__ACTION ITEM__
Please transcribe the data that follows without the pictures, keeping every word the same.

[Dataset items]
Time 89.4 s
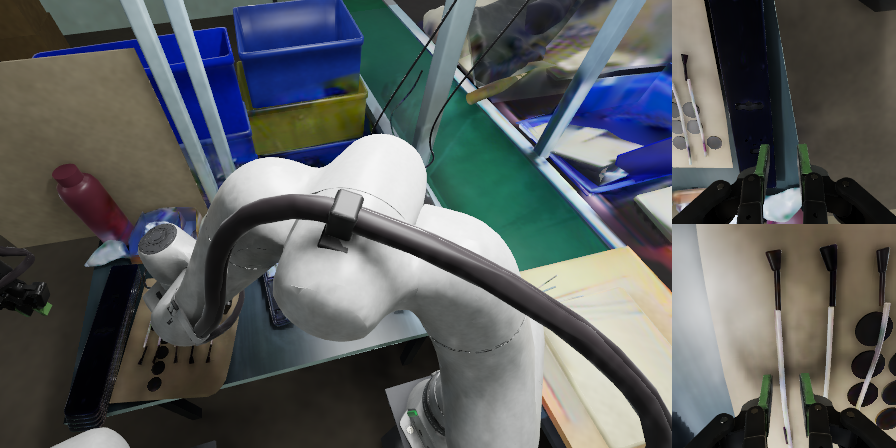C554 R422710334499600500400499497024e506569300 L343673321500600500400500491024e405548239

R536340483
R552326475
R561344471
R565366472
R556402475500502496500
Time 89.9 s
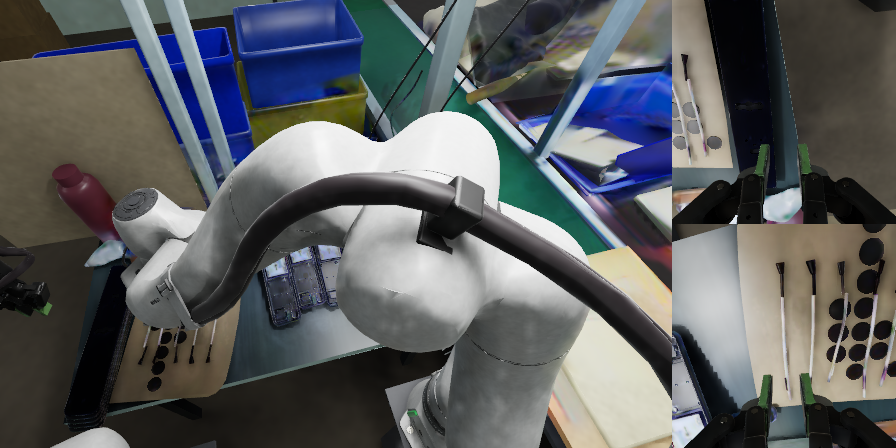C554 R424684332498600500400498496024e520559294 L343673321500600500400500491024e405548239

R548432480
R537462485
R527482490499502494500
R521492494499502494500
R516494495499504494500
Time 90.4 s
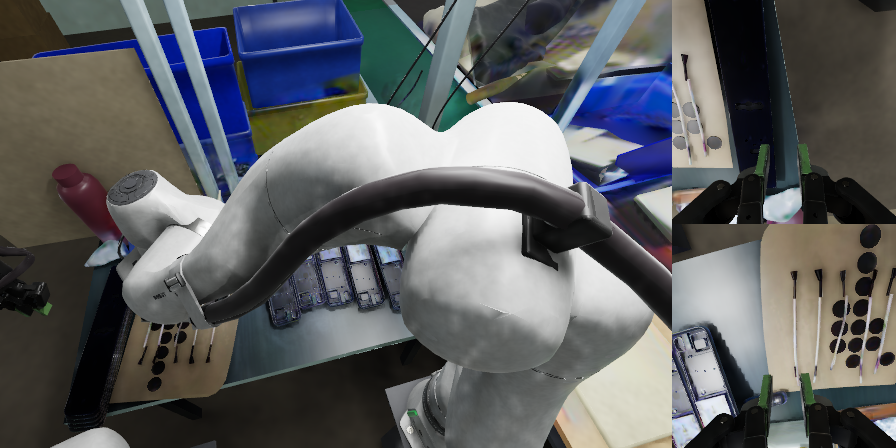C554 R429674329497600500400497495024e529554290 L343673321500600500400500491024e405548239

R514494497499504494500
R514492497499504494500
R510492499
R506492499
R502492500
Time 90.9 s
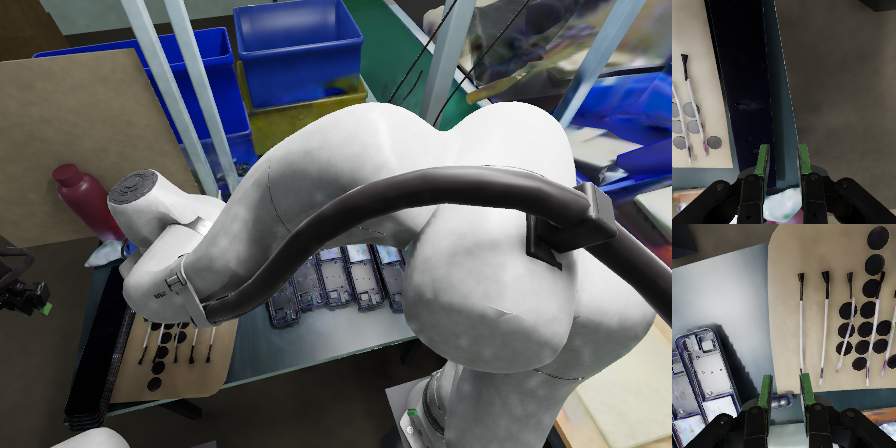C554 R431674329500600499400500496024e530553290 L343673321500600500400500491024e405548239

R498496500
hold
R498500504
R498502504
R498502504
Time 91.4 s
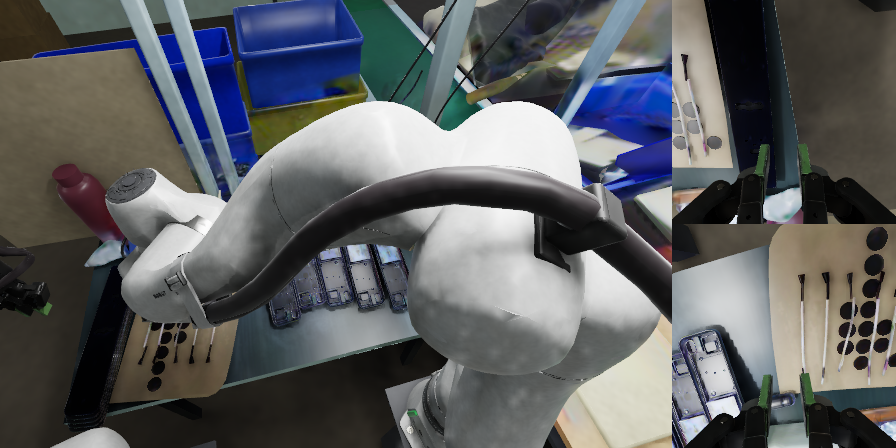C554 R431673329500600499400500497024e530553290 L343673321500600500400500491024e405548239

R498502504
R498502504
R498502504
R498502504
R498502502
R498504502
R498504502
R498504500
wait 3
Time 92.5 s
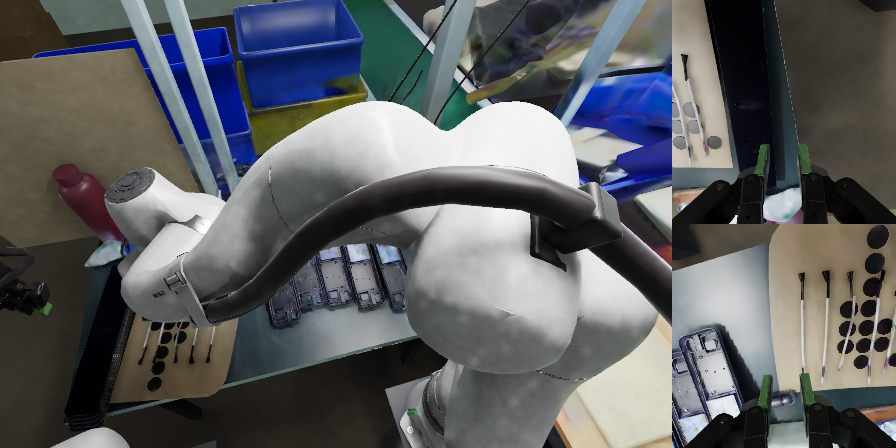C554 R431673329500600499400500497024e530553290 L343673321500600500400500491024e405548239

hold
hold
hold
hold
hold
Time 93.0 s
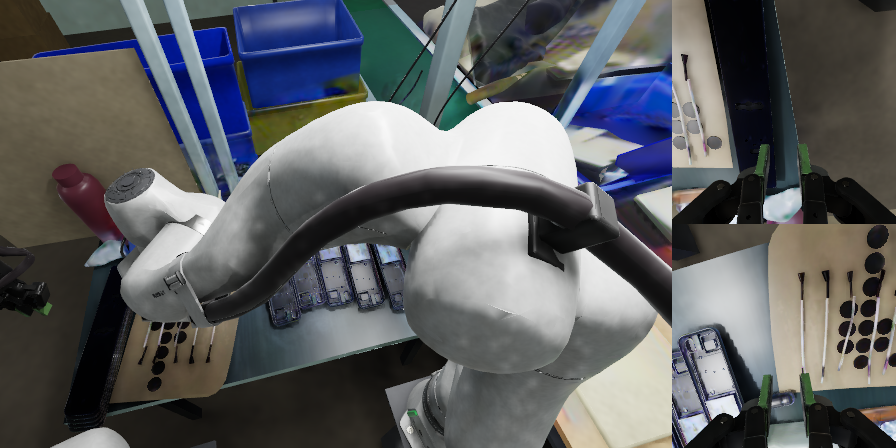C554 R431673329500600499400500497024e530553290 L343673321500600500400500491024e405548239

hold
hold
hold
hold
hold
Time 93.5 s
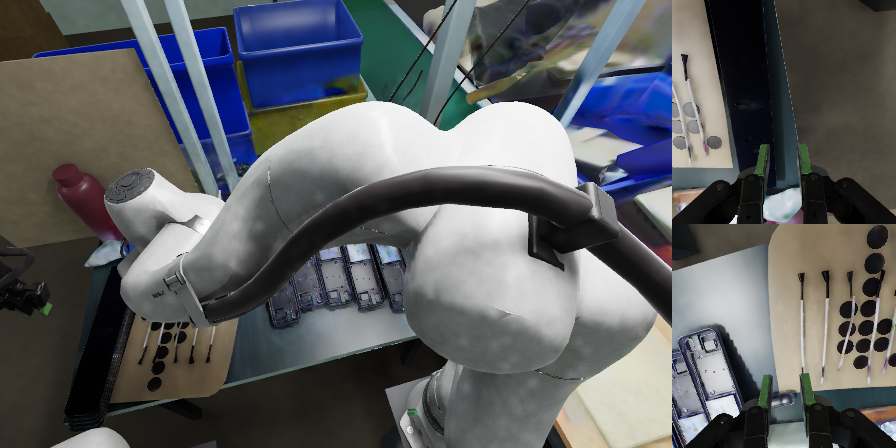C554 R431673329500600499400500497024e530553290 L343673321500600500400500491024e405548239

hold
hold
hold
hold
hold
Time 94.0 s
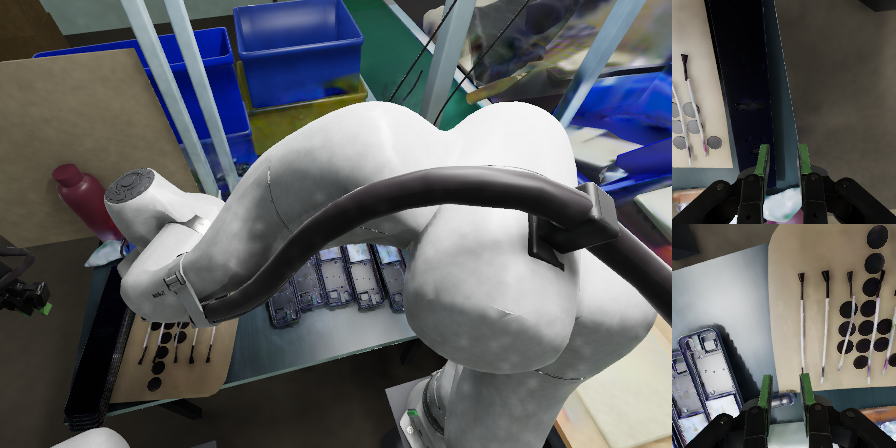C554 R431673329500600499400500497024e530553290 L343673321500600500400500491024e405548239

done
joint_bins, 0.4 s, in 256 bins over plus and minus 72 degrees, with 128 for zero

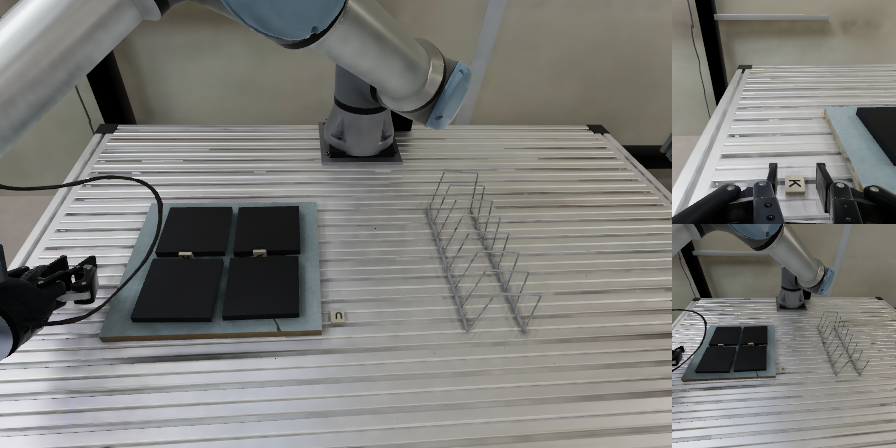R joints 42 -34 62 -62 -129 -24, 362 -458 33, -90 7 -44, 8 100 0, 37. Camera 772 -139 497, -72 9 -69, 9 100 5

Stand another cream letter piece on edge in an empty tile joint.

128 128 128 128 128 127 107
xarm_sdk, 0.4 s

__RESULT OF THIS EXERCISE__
Time 89.4 s
C554 R422710334499600500400499497024e506569300 L343673321500600500400500491024e405548239

R536340483
R552326475
R561344471
R565366472
R556402475500502496500
Time 89.9 s
C554 R424684332498600500400498496024e520559294 L343673321500600500400500491024e405548239

R548432480
R537462485
R527482490499502494500
R521492494499502494500
R516494495499504494500
Time 90.4 s
C554 R429674329497600500400497495024e529554290 L343673321500600500400500491024e405548239

R514494497499504494500
R514492497499504494500
R510492499
R506492499
R502492500
Time 90.9 s
C554 R431674329500600499400500496024e530553290 L343673321500600500400500491024e405548239

R498496500
hold
R498500504
R498502504
R498502504
Time 91.4 s
C554 R431673329500600499400500497024e530553290 L343673321500600500400500491024e405548239

R498502504
R498502504
R498502504
R498502504
R498502502
R498504502
R498504502
R498504500
wait 3
Time 92.5 s
C554 R431673329500600499400500497024e530553290 L343673321500600500400500491024e405548239

hold
hold
hold
hold
hold
Time 93.0 s
C554 R431673329500600499400500497024e530553290 L343673321500600500400500491024e405548239

hold
hold
hold
hold
hold
Time 93.5 s
C554 R431673329500600499400500497024e530553290 L343673321500600500400500491024e405548239

hold
hold
hold
hold
hold
Time 94.0 s
C554 R431673329500600499400500497024e530553290 L343673321500600500400500491024e405548239

done
joint_bins, 0.4 s, in 256 bins over plus and minus 72 degrees, with 128 for zero

R joints 42 -34 62 -62 -129 -24, 362 -458 33, -90 7 -44, 8 100 0, 37. Camera 772 -139 497, -72 9 -69, 9 100 5

Stand another cream letter piece on edge in an empty tile joint.

128 128 128 128 128 127 107
xarm_sdk, 0.4 s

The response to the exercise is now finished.